I think it's because I've always felt drawn to large bodies of water. I'm not sure why, but there's something about them that's both powerful and serene. Cool and salty. Comforting and cleansing. Being able to sit upon the sea or float along the river ... it's magical.
When it came to these two trips, the emphasis during my time at sea was primarily physical, which I have started to crave more and more as I age. And I certainly slept well that night.
My time on the river though? Being able to mostly let go of a physical focus allowed me to connect deeper with myself, with a new friend, and with the landscape and larger world around me — the types of connections that I believe are the true work of my heart these days, whether though writing or teaching yoga or just daily living.

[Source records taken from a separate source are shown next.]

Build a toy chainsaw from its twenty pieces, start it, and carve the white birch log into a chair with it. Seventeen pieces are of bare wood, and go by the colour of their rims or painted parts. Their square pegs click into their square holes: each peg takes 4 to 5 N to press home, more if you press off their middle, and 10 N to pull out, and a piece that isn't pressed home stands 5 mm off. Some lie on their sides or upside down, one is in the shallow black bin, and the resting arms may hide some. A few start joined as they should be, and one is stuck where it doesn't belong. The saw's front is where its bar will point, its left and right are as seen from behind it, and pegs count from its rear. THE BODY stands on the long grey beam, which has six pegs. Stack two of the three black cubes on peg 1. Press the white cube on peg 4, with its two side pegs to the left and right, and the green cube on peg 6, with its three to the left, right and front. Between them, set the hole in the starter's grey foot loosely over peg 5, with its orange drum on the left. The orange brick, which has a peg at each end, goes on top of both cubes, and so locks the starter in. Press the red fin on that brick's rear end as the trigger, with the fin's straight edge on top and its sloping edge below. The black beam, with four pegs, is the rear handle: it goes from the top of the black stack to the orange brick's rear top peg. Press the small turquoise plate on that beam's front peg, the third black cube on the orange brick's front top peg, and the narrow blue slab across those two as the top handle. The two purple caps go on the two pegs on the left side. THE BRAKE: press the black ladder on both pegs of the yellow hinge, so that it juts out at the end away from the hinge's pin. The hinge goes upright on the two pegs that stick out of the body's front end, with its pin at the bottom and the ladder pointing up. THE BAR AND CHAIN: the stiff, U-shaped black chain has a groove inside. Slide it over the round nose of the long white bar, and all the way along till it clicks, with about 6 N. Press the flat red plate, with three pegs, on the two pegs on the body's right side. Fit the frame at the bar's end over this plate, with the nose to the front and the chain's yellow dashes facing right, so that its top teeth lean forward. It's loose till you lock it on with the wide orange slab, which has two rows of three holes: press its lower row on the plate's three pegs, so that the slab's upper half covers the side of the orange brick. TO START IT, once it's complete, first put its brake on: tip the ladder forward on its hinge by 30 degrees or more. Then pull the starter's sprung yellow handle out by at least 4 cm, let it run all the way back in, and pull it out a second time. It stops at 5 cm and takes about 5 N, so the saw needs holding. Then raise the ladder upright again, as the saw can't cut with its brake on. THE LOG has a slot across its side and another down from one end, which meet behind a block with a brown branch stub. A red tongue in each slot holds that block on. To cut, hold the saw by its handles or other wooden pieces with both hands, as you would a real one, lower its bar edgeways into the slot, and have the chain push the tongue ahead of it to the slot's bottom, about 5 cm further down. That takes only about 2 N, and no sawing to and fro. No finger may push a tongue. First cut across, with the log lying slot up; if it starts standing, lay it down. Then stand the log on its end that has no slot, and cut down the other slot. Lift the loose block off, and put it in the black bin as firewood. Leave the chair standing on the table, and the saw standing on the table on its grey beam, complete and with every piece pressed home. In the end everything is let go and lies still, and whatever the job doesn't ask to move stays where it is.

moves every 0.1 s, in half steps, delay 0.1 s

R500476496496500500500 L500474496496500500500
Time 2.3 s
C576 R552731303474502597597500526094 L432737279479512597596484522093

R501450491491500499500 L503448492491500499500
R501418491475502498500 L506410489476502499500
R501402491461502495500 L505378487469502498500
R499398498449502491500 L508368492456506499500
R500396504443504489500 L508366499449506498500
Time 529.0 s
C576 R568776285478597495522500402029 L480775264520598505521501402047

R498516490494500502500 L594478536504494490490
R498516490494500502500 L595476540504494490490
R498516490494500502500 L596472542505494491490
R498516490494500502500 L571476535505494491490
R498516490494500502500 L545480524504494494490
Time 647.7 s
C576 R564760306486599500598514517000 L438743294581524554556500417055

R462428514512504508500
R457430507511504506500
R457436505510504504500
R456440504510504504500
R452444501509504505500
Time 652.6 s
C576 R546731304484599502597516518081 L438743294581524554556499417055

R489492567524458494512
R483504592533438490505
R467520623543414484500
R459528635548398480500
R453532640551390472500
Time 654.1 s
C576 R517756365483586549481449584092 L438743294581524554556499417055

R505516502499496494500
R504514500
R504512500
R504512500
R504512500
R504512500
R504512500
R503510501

It also brought to mind a passage from Terry Tempest Williams' book Red: Passion and Patience in the Desert:
Inside this erosional landscape where all colors eventually bleed into the river, it is hard to desire anything but time and space. Time and space. In the desert there is space. Space is the twin sister of time. If we have open space then we have open time to breath, to dream, to dare, to play, to pray to move freely, so freely, in a world our minds have forgotten but our bodies remember. Time and space. This partnership is holy. In these redrock canyons, time creates space — an arch, an eye, this blue eye of sky. We remember why we love the desert; it is our tactile response to light, to silence, and to stillness.
The time and space partnership is holy. And so too, I think, is time spent in a small boat, atop a mighty water.
I have a feeling if the opportunity calls again, I'll be back.